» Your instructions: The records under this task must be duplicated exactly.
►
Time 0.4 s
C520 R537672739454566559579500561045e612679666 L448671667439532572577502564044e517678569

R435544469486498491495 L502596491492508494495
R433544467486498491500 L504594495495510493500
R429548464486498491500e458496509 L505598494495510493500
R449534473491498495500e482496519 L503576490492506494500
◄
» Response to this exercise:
Time 0.4 s
C520 R537672739454566559579500561045e612679666 L448671667439532572577502564044e517678569

R435544469486498491495 L502596491492508494495
R433544467486498491500 L504594495495510493500
R429548464486498491500e458496509 L505598494495510493500
R449534473491498495500e482496519 L503576490492506494500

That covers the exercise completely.